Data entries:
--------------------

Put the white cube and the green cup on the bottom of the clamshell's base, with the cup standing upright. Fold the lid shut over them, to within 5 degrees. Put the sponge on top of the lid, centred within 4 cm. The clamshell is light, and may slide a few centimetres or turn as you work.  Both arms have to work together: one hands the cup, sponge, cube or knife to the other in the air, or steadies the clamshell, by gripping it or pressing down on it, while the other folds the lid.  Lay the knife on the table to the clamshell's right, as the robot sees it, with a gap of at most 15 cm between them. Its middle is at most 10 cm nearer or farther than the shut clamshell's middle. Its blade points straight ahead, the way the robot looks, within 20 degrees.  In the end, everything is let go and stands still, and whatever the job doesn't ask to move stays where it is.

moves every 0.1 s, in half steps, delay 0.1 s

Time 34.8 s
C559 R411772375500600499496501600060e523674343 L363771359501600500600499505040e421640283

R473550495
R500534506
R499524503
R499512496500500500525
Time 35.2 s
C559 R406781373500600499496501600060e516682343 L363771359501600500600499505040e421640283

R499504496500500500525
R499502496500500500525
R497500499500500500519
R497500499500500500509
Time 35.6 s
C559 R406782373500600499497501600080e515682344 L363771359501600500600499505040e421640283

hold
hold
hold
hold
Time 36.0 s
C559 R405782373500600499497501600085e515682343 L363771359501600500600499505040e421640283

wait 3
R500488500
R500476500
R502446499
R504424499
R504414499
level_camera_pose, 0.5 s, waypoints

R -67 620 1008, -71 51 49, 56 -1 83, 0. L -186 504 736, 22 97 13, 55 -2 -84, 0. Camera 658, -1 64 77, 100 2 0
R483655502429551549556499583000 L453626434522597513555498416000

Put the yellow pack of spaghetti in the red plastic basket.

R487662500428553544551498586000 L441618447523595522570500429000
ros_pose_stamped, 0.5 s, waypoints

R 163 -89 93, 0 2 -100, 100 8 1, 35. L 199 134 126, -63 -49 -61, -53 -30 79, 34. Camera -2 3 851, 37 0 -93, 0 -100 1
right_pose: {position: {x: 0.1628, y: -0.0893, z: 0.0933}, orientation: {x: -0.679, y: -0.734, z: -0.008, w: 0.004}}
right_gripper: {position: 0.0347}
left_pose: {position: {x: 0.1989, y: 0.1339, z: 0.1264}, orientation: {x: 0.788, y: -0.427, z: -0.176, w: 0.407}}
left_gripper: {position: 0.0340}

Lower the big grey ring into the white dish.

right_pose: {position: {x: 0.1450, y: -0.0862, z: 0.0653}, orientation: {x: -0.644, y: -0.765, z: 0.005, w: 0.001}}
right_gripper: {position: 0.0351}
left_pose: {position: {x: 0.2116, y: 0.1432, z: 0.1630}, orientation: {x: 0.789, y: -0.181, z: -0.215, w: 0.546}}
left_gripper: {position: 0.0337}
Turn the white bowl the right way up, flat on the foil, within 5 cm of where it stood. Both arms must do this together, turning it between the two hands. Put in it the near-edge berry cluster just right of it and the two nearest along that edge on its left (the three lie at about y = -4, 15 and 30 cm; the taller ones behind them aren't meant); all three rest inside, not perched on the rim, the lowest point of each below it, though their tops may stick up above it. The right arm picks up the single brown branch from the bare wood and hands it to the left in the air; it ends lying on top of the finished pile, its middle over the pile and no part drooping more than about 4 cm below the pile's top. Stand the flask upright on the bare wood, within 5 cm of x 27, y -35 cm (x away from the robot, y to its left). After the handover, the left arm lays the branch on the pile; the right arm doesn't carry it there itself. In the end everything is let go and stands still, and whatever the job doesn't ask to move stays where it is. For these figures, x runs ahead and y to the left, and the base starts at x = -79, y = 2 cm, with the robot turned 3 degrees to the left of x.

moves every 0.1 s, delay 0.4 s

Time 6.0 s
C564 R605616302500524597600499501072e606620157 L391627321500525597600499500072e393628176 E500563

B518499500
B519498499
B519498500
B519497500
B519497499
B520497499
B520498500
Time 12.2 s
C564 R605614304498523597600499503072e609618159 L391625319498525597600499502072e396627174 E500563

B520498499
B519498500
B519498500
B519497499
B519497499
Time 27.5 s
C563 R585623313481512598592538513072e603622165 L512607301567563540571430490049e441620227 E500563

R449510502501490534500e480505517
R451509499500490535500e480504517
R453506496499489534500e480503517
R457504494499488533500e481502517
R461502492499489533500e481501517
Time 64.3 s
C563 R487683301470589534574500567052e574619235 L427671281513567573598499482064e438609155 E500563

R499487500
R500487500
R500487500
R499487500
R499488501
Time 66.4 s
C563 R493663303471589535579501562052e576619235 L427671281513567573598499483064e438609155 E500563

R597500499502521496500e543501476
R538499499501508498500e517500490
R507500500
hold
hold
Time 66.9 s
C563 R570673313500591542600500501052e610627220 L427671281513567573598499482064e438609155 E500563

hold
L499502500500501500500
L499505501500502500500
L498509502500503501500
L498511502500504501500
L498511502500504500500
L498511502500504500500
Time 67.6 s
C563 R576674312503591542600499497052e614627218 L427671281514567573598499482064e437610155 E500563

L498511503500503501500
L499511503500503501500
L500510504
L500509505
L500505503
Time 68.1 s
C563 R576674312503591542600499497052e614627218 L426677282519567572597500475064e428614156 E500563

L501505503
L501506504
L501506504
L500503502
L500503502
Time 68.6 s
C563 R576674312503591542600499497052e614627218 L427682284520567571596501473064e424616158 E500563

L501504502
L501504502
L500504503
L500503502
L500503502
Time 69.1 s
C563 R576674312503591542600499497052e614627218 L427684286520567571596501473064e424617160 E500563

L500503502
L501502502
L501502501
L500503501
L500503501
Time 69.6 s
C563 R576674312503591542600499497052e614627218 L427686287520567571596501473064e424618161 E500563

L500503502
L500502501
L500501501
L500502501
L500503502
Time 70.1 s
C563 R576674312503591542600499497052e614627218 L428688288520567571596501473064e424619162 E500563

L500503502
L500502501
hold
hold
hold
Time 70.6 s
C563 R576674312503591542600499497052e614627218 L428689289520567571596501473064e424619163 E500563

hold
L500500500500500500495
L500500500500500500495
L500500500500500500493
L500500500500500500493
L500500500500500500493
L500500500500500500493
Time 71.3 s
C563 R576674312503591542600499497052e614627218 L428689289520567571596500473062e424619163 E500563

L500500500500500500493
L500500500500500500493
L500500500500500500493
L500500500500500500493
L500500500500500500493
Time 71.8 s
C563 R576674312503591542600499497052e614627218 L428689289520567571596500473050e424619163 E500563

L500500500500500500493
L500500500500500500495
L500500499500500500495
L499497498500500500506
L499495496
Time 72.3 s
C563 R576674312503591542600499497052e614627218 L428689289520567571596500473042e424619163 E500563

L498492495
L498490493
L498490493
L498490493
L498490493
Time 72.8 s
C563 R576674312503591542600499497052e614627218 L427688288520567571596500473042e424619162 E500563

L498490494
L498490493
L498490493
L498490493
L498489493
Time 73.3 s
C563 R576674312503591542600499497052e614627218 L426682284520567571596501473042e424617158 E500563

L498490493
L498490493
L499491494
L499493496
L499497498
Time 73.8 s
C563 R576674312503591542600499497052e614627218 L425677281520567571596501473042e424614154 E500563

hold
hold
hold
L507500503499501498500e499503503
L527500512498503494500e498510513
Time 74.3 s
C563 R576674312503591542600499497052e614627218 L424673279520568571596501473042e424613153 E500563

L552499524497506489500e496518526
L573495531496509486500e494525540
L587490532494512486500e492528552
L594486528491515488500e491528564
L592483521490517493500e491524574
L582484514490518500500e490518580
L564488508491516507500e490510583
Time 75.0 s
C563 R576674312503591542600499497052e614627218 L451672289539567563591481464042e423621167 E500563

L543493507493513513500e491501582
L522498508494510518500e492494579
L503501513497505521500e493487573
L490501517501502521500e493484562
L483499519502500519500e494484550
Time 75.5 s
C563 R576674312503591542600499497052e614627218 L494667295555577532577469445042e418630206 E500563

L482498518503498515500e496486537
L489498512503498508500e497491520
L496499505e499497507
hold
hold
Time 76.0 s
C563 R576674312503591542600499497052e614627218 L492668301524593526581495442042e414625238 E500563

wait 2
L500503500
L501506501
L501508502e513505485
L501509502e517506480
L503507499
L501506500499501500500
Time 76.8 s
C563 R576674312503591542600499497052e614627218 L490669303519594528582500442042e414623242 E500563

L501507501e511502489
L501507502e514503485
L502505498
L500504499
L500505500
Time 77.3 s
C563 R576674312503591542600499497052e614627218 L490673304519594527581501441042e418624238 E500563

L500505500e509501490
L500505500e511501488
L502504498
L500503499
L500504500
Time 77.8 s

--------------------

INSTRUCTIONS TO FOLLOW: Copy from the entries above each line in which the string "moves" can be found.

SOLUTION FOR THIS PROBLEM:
moves every 0.1 s, in half steps, delay 0.1 s
moves every 0.1 s, delay 0.4 s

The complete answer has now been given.